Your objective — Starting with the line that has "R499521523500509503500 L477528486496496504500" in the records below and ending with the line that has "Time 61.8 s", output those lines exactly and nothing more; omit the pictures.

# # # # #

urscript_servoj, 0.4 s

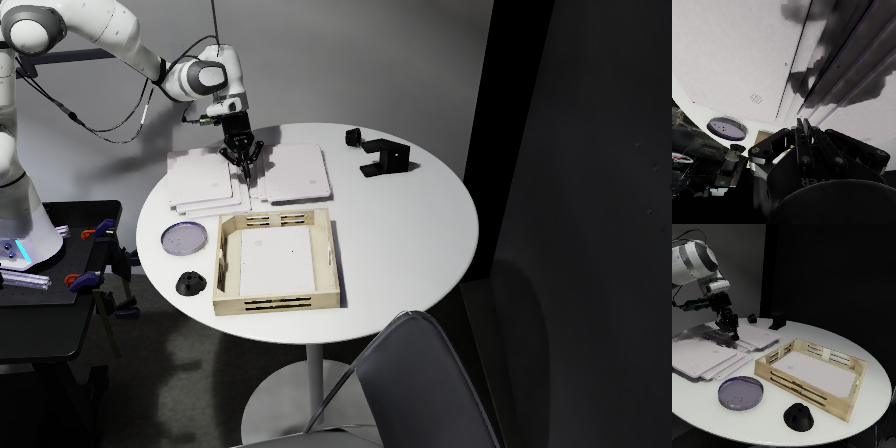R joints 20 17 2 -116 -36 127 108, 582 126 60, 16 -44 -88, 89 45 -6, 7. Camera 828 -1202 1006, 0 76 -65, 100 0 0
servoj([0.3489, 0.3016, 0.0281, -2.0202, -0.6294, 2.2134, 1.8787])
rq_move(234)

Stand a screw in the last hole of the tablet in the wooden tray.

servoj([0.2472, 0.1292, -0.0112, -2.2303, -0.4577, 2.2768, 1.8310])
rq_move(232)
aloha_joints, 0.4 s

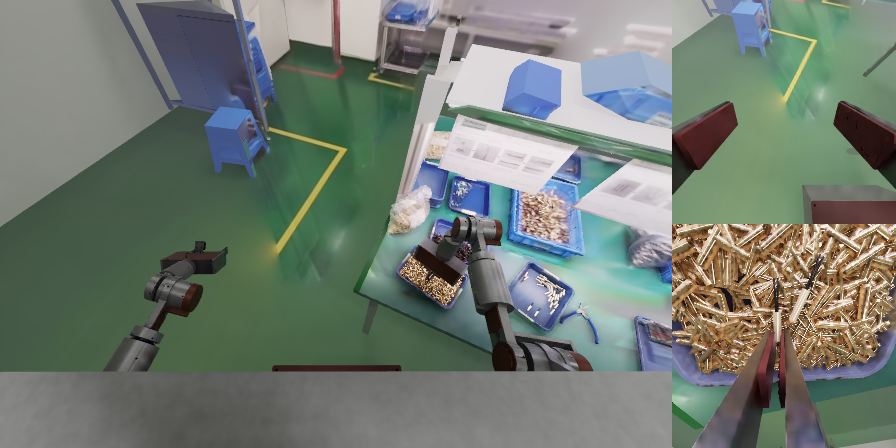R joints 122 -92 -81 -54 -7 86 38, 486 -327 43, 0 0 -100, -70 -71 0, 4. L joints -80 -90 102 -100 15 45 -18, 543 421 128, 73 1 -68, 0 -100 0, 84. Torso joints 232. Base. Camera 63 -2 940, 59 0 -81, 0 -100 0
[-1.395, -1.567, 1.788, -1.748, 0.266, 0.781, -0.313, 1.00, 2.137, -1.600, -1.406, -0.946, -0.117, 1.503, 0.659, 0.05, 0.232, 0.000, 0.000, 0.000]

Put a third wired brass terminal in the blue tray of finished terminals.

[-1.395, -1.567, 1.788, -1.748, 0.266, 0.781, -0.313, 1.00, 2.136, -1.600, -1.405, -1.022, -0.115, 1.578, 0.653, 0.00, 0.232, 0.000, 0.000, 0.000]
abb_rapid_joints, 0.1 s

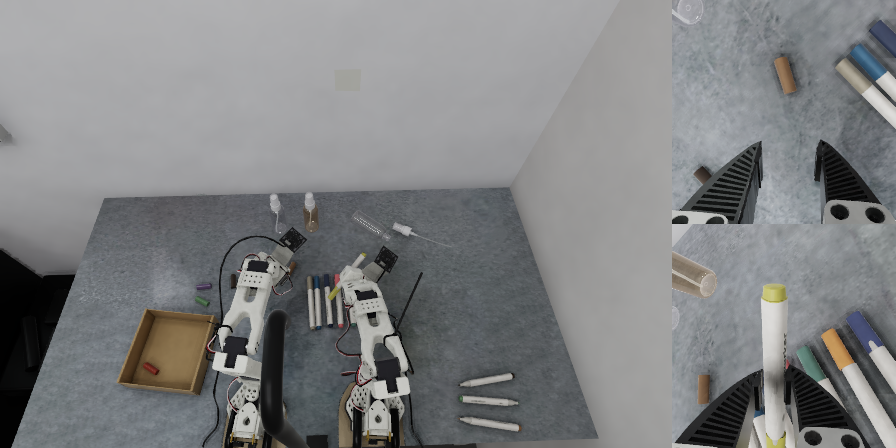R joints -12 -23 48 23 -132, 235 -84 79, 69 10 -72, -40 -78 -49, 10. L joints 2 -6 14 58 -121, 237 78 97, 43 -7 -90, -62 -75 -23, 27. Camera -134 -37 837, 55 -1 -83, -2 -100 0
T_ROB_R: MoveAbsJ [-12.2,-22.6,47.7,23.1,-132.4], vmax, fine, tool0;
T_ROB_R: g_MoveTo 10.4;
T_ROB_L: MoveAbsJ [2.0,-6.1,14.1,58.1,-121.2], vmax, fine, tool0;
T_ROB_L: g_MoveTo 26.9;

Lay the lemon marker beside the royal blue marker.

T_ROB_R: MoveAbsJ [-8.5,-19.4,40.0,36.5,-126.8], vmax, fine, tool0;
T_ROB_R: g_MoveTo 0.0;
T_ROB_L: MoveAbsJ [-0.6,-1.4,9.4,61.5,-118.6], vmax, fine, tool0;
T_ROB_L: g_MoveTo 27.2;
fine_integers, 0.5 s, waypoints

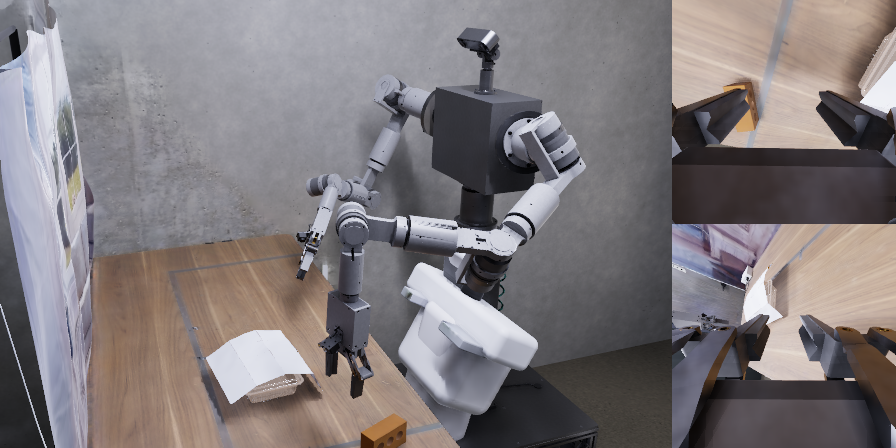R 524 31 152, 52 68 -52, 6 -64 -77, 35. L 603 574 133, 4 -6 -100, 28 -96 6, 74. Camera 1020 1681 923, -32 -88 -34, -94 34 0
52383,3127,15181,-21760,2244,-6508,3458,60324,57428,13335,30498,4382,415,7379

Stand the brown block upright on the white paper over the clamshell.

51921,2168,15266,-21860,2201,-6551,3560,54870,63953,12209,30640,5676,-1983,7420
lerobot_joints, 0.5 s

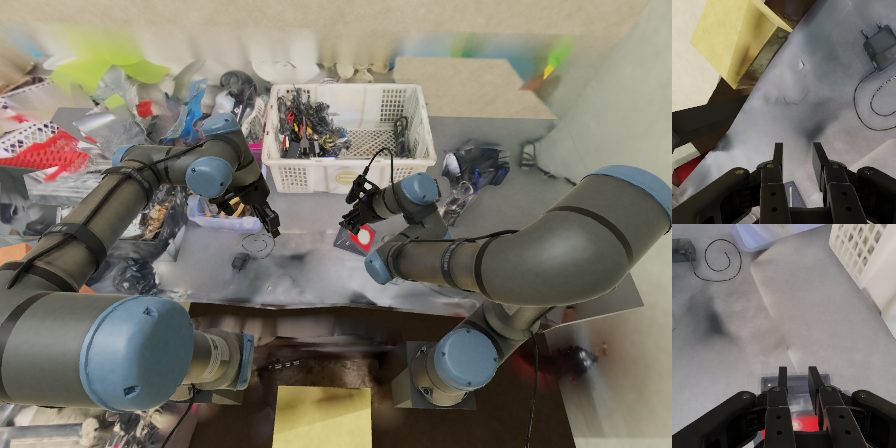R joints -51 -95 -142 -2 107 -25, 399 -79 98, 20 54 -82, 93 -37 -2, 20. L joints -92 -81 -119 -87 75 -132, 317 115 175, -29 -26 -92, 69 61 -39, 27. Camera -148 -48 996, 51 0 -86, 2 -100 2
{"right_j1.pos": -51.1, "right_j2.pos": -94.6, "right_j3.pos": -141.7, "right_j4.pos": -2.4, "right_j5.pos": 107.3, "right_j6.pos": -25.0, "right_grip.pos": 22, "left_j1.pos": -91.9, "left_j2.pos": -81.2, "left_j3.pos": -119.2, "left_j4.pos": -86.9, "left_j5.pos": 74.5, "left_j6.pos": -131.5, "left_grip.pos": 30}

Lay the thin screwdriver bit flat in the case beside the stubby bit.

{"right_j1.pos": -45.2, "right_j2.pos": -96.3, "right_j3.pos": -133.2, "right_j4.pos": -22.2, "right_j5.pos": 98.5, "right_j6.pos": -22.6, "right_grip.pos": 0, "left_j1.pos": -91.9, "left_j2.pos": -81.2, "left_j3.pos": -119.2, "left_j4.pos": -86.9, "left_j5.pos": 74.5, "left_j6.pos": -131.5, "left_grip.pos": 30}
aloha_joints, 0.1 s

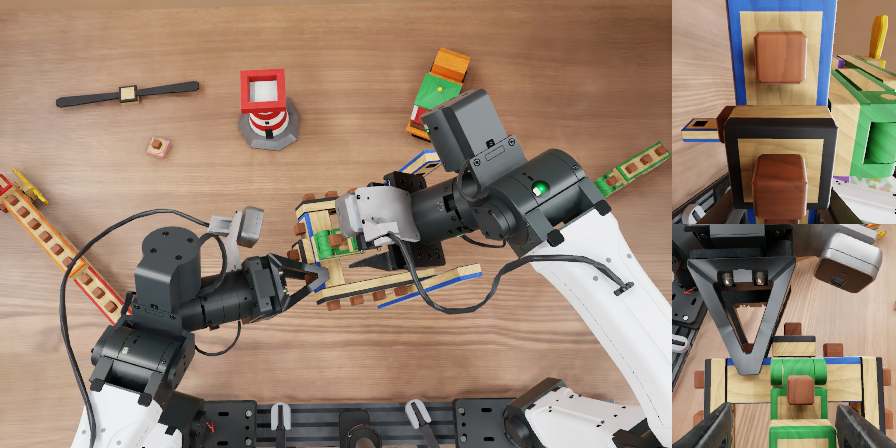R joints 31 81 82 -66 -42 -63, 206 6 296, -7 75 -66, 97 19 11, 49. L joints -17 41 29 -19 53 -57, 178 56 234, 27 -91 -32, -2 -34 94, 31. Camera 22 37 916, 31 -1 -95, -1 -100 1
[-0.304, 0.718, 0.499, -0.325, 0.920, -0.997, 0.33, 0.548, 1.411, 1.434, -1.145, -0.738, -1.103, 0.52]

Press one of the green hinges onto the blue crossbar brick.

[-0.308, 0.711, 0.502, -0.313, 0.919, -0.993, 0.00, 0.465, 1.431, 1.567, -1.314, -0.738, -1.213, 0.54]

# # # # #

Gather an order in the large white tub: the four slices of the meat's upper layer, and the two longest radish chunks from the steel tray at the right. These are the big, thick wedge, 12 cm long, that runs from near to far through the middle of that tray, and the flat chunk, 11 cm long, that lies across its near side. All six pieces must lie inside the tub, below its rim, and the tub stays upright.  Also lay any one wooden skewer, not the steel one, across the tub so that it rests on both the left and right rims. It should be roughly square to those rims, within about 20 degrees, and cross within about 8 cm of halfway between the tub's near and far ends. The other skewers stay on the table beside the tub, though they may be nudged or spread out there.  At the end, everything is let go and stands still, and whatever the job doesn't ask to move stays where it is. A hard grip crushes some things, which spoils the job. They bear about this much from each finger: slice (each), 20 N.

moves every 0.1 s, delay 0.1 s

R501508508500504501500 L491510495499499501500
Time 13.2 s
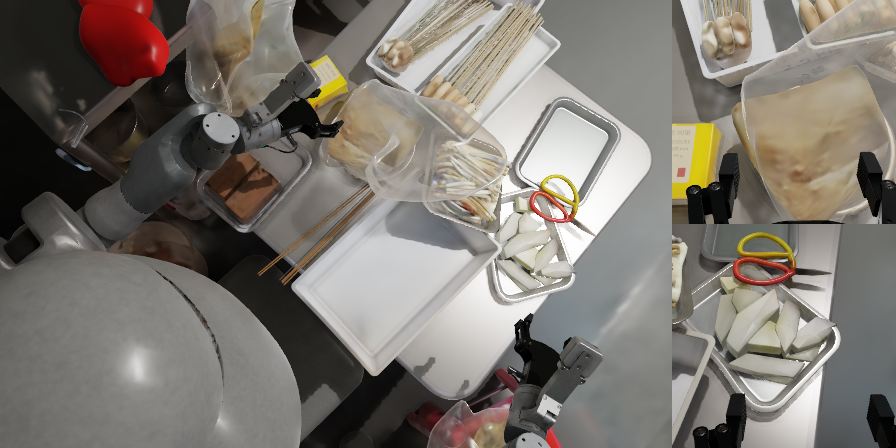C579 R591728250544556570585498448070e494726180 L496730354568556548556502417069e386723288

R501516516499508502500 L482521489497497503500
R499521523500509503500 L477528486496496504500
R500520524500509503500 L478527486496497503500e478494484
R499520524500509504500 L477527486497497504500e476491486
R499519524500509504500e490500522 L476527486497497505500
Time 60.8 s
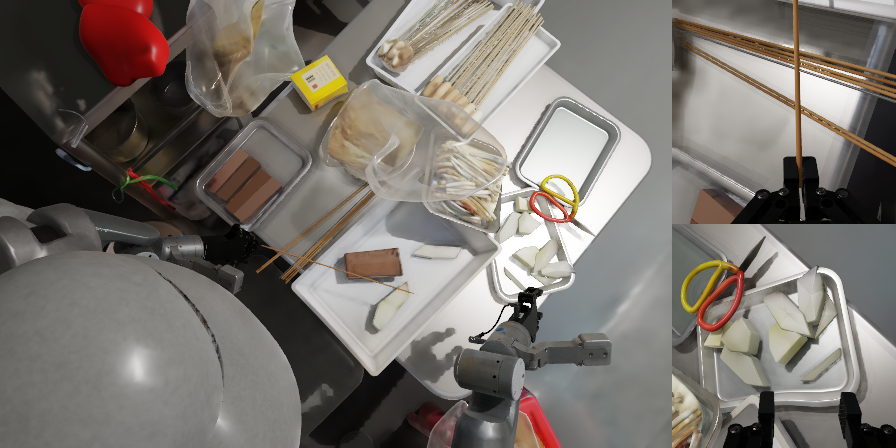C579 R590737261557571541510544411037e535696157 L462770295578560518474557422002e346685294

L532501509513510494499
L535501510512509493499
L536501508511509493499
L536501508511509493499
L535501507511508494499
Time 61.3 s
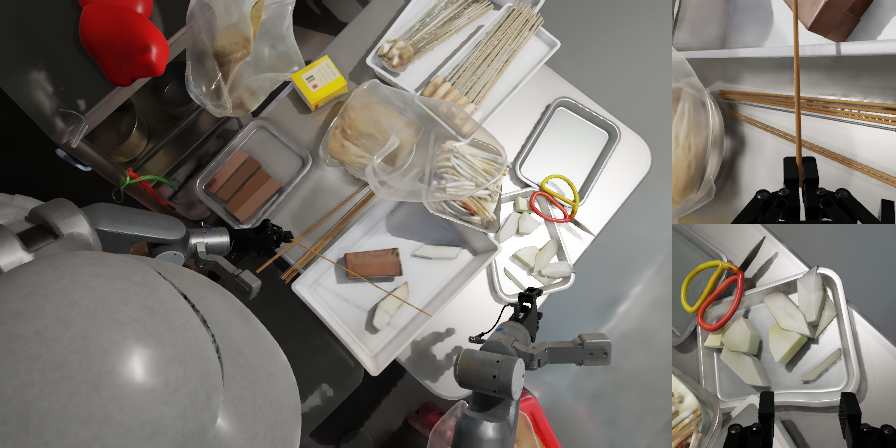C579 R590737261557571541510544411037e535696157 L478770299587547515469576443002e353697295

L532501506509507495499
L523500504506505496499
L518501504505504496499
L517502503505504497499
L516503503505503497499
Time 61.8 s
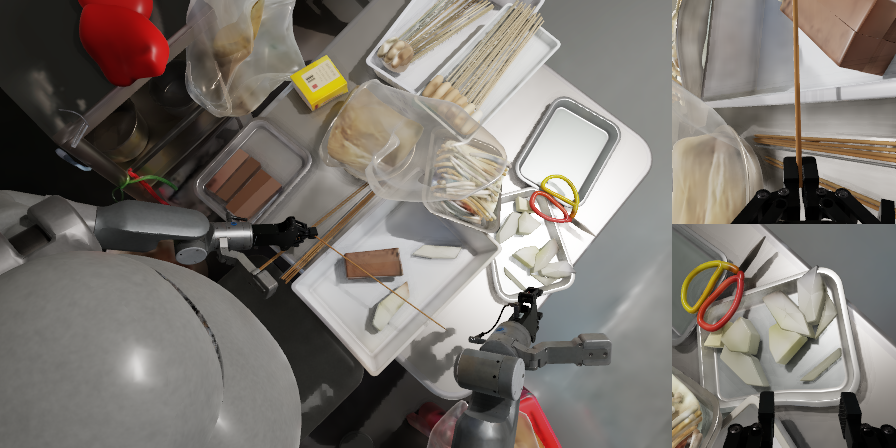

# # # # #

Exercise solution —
R499521523500509503500 L477528486496496504500
R500520524500509503500 L478527486496497503500e478494484
R499520524500509504500 L477527486497497504500e476491486
R499519524500509504500e490500522 L476527486497497505500
Time 60.8 s
C579 R590737261557571541510544411037e535696157 L462770295578560518474557422002e346685294

L532501509513510494499
L535501510512509493499
L536501508511509493499
L536501508511509493499
L535501507511508494499
Time 61.3 s
C579 R590737261557571541510544411037e535696157 L478770299587547515469576443002e353697295

L532501506509507495499
L523500504506505496499
L518501504505504496499
L517502503505504497499
L516503503505503497499
Time 61.8 s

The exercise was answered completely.